The corporatist labor-management bodies, through which the UAW has become integrated into the company as an arm of management, will be maintained and expanded. As at General Motors, the contract establishes a new joint committee on technology, making the union jointly responsible for job losses due to the implementation of new electric and automated vehicle technologies.
• The National Training Center, one of the main conduits for company bribes, will be maintained in all but name. The NTC will be closed, but its finances will be transferred into two new trust funds, which will continue to operate “joint training activities.” In plain language, this means that they are establishing new fronts to funnel millions of dollars in corporate cash into the pockets of the bureaucracy.
Fiat Chrysler workers face the UAW as an enemy, not an ally. Since former Chrysler CEO Lee Iacocca first brought the UAW onto the company’s board of directors in 1979, the UAW has worked hand in glove with the companies in converting American autoworkers, once among the highest-paid industrial workers in the world, into industrial slaves.

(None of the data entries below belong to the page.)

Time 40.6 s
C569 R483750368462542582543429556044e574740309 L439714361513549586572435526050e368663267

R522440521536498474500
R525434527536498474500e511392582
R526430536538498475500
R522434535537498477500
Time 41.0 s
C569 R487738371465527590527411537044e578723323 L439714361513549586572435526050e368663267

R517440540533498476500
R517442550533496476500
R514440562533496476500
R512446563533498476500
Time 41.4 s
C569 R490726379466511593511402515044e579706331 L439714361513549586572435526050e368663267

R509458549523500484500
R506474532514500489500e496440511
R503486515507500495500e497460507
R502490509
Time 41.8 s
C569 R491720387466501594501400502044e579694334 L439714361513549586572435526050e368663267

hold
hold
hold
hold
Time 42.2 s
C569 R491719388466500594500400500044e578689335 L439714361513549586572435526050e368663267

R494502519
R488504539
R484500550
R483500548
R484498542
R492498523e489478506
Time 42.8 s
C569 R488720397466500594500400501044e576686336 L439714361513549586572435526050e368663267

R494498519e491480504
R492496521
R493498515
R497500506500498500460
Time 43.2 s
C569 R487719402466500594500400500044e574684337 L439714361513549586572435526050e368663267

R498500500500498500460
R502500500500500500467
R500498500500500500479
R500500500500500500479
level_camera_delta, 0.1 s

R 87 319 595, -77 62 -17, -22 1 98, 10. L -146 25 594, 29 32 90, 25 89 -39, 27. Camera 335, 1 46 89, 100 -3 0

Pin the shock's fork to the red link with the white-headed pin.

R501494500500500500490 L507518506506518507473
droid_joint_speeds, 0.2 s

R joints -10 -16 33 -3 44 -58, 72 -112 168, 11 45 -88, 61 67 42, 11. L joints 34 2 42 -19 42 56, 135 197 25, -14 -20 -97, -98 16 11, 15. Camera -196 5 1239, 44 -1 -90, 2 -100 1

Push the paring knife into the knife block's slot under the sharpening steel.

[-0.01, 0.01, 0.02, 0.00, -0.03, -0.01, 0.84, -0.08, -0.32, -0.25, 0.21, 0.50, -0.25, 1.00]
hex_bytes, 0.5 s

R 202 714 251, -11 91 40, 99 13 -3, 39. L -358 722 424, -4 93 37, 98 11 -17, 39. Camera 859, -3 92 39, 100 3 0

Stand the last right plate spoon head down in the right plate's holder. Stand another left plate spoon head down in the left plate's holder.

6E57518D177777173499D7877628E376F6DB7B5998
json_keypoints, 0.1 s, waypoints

This process has been cemented through millions of dollars in bribes. A lawsuit against FCA filed last month by General Motors alleged that, under former FCA chief Sergio Marchionne, the UAW was converted into an “FCA-controlled enterprise.” In reality, the UAW is just as much a “GM-controlled enterprise” and “Ford-controlled enterprise,” having collaborated with them in a similar fashion for decades.
In 2015, Fiat Chrysler workers sparked a rank-and-file rebellion when they voted down the UAW’s tentative agreement, the first UAW national contract to be voted down in a generation. But the experiences since then—including the vote-rigging at Ford in 2015 and the UAW’s betrayal of this year’s GM strike—demonstrate that the UAW will not respond to a “no” vote by coming back with a better contract. The UAW will stop at nothing to run roughshod over the democratic will of autoworkers.
Fiat Chrysler workers must take the initiative into their own hands. They must form a network of rank-and-file factory committees at every plant, consisting of workers themselves and excluding members of the union bureaucracy. These committees must demand the right to oversee the balloting process to prevent any dirty tricks by the UAW.
They must also organize democratic discussions among workers, outside of the prying eyes of the company and its hired UAW lackeys. If, at official informational meetings, UAW officials attempt to intimidate workers who ask critical questions, autoworkers must vote to throw those officials out of the meeting.
Rank-and-file factory committees will be the starting point for a much broader struggle. None of the problems that Fiat Chrysler workers confront can be resolved at FCA or in the United States alone. Fiat Chrysler’s proposed merger with French automaker PSA, which portends a transatlantic jobs bloodbath, testifies to the global strategy of the auto companies.
Autoworkers need their own global strategy. They must appeal to workers around the world for support and collaboration, including in Europe, Central and South America, and Asia, where autoworkers are facing the same assaults on their standard of living. As part of the fight for the international unity of the working class, Fiat Chrysler workers must also demand the immediate reinstatement of the Silao Seven, Mexican GM workers fired for supporting the strike in the United States.